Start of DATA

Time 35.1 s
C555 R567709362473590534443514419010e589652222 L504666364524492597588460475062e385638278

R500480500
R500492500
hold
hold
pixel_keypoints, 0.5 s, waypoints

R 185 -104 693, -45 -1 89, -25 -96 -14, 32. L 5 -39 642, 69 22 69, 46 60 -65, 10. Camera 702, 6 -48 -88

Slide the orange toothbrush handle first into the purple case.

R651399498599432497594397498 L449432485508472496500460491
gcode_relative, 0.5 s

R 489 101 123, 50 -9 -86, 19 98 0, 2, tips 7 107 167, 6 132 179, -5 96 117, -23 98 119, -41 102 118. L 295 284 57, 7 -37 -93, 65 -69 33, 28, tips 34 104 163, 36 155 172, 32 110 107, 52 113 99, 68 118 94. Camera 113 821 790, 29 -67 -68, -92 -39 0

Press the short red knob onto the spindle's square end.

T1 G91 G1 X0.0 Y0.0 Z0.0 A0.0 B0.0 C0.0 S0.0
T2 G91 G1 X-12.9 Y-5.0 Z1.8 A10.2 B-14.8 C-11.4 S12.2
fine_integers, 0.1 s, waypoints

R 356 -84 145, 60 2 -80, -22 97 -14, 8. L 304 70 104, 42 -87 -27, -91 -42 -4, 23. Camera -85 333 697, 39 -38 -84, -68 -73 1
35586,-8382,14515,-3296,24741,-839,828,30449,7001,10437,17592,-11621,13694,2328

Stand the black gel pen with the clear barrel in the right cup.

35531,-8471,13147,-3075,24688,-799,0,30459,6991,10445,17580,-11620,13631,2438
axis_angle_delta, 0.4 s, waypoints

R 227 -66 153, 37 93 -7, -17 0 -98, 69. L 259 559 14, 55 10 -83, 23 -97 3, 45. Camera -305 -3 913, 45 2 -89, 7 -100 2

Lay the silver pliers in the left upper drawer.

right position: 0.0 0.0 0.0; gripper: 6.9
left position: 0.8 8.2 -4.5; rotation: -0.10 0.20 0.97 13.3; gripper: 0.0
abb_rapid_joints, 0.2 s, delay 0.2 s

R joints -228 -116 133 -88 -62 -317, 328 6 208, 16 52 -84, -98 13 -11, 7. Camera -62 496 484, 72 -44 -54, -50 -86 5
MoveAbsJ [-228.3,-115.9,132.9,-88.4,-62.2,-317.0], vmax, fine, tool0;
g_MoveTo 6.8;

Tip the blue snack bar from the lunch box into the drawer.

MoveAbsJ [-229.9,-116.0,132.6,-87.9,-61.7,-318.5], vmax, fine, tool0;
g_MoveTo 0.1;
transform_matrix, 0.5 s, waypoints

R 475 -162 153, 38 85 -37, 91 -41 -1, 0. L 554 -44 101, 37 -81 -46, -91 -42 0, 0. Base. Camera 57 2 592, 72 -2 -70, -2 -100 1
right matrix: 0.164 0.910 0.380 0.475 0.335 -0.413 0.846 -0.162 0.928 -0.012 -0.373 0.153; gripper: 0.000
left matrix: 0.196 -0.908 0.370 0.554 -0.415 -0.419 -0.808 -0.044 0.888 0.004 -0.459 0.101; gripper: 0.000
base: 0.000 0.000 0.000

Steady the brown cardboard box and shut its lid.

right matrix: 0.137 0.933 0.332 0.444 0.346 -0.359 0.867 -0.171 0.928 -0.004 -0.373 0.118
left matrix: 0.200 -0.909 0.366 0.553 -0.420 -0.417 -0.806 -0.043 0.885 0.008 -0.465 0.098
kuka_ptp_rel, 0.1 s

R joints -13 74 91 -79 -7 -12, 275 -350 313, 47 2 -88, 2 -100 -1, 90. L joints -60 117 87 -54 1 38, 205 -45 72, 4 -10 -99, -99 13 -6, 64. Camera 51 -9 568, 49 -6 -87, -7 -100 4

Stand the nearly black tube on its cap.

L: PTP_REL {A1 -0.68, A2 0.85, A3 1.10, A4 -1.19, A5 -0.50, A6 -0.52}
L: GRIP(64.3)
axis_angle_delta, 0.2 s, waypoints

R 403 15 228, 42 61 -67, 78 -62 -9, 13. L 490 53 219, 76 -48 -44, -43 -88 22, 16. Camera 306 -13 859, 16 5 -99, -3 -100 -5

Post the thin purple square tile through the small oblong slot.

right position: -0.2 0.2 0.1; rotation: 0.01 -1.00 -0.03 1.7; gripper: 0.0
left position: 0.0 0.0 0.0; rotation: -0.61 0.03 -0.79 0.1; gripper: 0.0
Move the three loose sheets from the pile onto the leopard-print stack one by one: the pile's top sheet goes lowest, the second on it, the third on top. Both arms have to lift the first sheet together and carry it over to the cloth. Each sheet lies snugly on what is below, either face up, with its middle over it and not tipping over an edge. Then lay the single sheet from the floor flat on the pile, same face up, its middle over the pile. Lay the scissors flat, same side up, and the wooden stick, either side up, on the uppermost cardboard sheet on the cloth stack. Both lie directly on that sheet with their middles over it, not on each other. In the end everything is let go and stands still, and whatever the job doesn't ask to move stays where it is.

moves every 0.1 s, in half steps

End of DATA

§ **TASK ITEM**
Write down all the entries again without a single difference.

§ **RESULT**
Time 35.1 s
C555 R567709362473590534443514419010e589652222 L504666364524492597588460475062e385638278

R500480500
R500492500
hold
hold
pixel_keypoints, 0.5 s, waypoints

R 185 -104 693, -45 -1 89, -25 -96 -14, 32. L 5 -39 642, 69 22 69, 46 60 -65, 10. Camera 702, 6 -48 -88

Slide the orange toothbrush handle first into the purple case.

R651399498599432497594397498 L449432485508472496500460491
gcode_relative, 0.5 s

R 489 101 123, 50 -9 -86, 19 98 0, 2, tips 7 107 167, 6 132 179, -5 96 117, -23 98 119, -41 102 118. L 295 284 57, 7 -37 -93, 65 -69 33, 28, tips 34 104 163, 36 155 172, 32 110 107, 52 113 99, 68 118 94. Camera 113 821 790, 29 -67 -68, -92 -39 0

Press the short red knob onto the spindle's square end.

T1 G91 G1 X0.0 Y0.0 Z0.0 A0.0 B0.0 C0.0 S0.0
T2 G91 G1 X-12.9 Y-5.0 Z1.8 A10.2 B-14.8 C-11.4 S12.2
fine_integers, 0.1 s, waypoints

R 356 -84 145, 60 2 -80, -22 97 -14, 8. L 304 70 104, 42 -87 -27, -91 -42 -4, 23. Camera -85 333 697, 39 -38 -84, -68 -73 1
35586,-8382,14515,-3296,24741,-839,828,30449,7001,10437,17592,-11621,13694,2328

Stand the black gel pen with the clear barrel in the right cup.

35531,-8471,13147,-3075,24688,-799,0,30459,6991,10445,17580,-11620,13631,2438
axis_angle_delta, 0.4 s, waypoints

R 227 -66 153, 37 93 -7, -17 0 -98, 69. L 259 559 14, 55 10 -83, 23 -97 3, 45. Camera -305 -3 913, 45 2 -89, 7 -100 2

Lay the silver pliers in the left upper drawer.

right position: 0.0 0.0 0.0; gripper: 6.9
left position: 0.8 8.2 -4.5; rotation: -0.10 0.20 0.97 13.3; gripper: 0.0
abb_rapid_joints, 0.2 s, delay 0.2 s

R joints -228 -116 133 -88 -62 -317, 328 6 208, 16 52 -84, -98 13 -11, 7. Camera -62 496 484, 72 -44 -54, -50 -86 5
MoveAbsJ [-228.3,-115.9,132.9,-88.4,-62.2,-317.0], vmax, fine, tool0;
g_MoveTo 6.8;

Tip the blue snack bar from the lunch box into the drawer.

MoveAbsJ [-229.9,-116.0,132.6,-87.9,-61.7,-318.5], vmax, fine, tool0;
g_MoveTo 0.1;
transform_matrix, 0.5 s, waypoints

R 475 -162 153, 38 85 -37, 91 -41 -1, 0. L 554 -44 101, 37 -81 -46, -91 -42 0, 0. Base. Camera 57 2 592, 72 -2 -70, -2 -100 1
right matrix: 0.164 0.910 0.380 0.475 0.335 -0.413 0.846 -0.162 0.928 -0.012 -0.373 0.153; gripper: 0.000
left matrix: 0.196 -0.908 0.370 0.554 -0.415 -0.419 -0.808 -0.044 0.888 0.004 -0.459 0.101; gripper: 0.000
base: 0.000 0.000 0.000

Steady the brown cardboard box and shut its lid.

right matrix: 0.137 0.933 0.332 0.444 0.346 -0.359 0.867 -0.171 0.928 -0.004 -0.373 0.118
left matrix: 0.200 -0.909 0.366 0.553 -0.420 -0.417 -0.806 -0.043 0.885 0.008 -0.465 0.098
kuka_ptp_rel, 0.1 s

R joints -13 74 91 -79 -7 -12, 275 -350 313, 47 2 -88, 2 -100 -1, 90. L joints -60 117 87 -54 1 38, 205 -45 72, 4 -10 -99, -99 13 -6, 64. Camera 51 -9 568, 49 -6 -87, -7 -100 4

Stand the nearly black tube on its cap.

L: PTP_REL {A1 -0.68, A2 0.85, A3 1.10, A4 -1.19, A5 -0.50, A6 -0.52}
L: GRIP(64.3)
axis_angle_delta, 0.2 s, waypoints

R 403 15 228, 42 61 -67, 78 -62 -9, 13. L 490 53 219, 76 -48 -44, -43 -88 22, 16. Camera 306 -13 859, 16 5 -99, -3 -100 -5

Post the thin purple square tile through the small oblong slot.

right position: -0.2 0.2 0.1; rotation: 0.01 -1.00 -0.03 1.7; gripper: 0.0
left position: 0.0 0.0 0.0; rotation: -0.61 0.03 -0.79 0.1; gripper: 0.0
Move the three loose sheets from the pile onto the leopard-print stack one by one: the pile's top sheet goes lowest, the second on it, the third on top. Both arms have to lift the first sheet together and carry it over to the cloth. Each sheet lies snugly on what is below, either face up, with its middle over it and not tipping over an edge. Then lay the single sheet from the floor flat on the pile, same face up, its middle over the pile. Lay the scissors flat, same side up, and the wooden stick, either side up, on the uppermost cardboard sheet on the cloth stack. Both lie directly on that sheet with their middles over it, not on each other. In the end everything is let go and stands still, and whatever the job doesn't ask to move stays where it is.

moves every 0.1 s, in half steps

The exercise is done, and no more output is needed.